She grins at me and darts away. A game, chase and catch. I wait. My own game. I pretend she’s a speck of dust floating in the sun. She can’t resist and stretches forward like a bobcat watching my eyes for a give-away. I snatch her from the air, a swallow on the wing. We laugh and shriek, all a game. I tuck her into my shoulder and settle her on my lap. “We’re going to read,” I tell her and I do. I read for hours. Poetry, because stories taste mostly of sadness. Poems, now, poems are gumdrops. Even when they’re sour, they’re over ‘fore you feel it too much. I pop gumdrops in Tick’s mouth, one for each poem, to keep her still. We work through my favorites, the ones my mama read as a girl and the ones she learned me. Tennyson and Longfellow and Whitman, the great ones. The raindrops of Emily Dickinson so small I scribble them on slips of paper and tuck them around the cabin walls. And Yeats. Yeats most of all.

“Come away, O human child!

To the waters and the wild

With a faery, hand in hand,

For the world’s more full of weeping than you can understand.”

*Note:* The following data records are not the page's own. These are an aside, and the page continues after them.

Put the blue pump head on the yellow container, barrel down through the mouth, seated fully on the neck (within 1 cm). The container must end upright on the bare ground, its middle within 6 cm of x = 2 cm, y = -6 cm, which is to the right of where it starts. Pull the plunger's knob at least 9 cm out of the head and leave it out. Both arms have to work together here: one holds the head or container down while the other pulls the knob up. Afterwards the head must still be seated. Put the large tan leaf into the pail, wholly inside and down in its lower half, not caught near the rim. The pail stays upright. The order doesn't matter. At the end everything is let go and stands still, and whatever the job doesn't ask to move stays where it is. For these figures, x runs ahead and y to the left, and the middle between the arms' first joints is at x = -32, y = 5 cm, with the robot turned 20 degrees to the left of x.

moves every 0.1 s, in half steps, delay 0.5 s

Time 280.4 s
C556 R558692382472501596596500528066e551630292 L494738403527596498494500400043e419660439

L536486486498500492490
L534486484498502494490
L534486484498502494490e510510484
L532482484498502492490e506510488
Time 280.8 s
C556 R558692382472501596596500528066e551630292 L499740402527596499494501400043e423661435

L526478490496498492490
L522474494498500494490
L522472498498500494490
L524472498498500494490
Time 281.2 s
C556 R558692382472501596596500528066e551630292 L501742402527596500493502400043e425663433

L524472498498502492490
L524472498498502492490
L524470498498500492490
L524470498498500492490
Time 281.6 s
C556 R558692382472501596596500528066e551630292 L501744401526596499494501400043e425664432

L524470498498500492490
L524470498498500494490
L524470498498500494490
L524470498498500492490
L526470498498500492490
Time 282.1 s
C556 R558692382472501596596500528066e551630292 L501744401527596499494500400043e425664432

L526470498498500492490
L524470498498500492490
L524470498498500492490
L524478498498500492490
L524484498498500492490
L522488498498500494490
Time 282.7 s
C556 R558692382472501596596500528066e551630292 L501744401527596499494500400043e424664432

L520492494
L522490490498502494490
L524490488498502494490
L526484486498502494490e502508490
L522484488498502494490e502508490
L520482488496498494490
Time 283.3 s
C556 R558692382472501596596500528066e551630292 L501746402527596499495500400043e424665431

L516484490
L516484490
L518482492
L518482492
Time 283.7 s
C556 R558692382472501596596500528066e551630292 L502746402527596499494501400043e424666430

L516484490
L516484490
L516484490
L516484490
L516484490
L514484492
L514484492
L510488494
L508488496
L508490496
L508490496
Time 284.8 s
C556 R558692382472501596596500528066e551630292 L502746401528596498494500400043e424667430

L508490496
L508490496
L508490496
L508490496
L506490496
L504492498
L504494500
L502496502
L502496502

Tick stills when I read that one, like she knows, like she’s seen. I hug her tighter, breathe her smell of murky woods and gumdrops. Tick—a poem.

 ~

“Eat,” I tell her. Tick looks at me. Used to be she’d guard whatever I put in front of her, hungry, stuffing her mouth and hands, afraid I’d snatch her peanut-butter bread or oatmeal. I’d catch her with pockets stuffed with green tomatoes and bitty cucumbers no longer than a finger. She’d see me tend my garden and sneak food when I weren’t looking, that’s how starved she’d been. Who knows for how long. Now, with meat on her bird bones she affords pickiness. “Eat your squash or you won’t get no cookies.” Ranger Rick brings one pack of Oreo cookies on his supply trips once a month. I hide them, make them last. One a day, no more, save the day he comes with a new pack. With Tick here, I order two packages. “You know these things’ll kill you,” Rick laughs when he scans my order list. I hint a smile, no more. I like Rick, but never say more than I have to. Never quite sure who you can trust, who’s a wicked faery what come to steal you away.

~

That bearman rumbles, circling my refuge. A blue truck rattles by us out on the refuge road. Tick bolts to the cover of the brush. He drives by, smiling, nodding at me. Can’t see his boots but I know he’s the one, a rifle in the gun rack behind his head. He waves, I don’t, and when he’s long gone down the straight road out of sight, I find Tick hiding in a blackberry bramble. She’s scratched and shaking and peed on herself and my gut knows. I know.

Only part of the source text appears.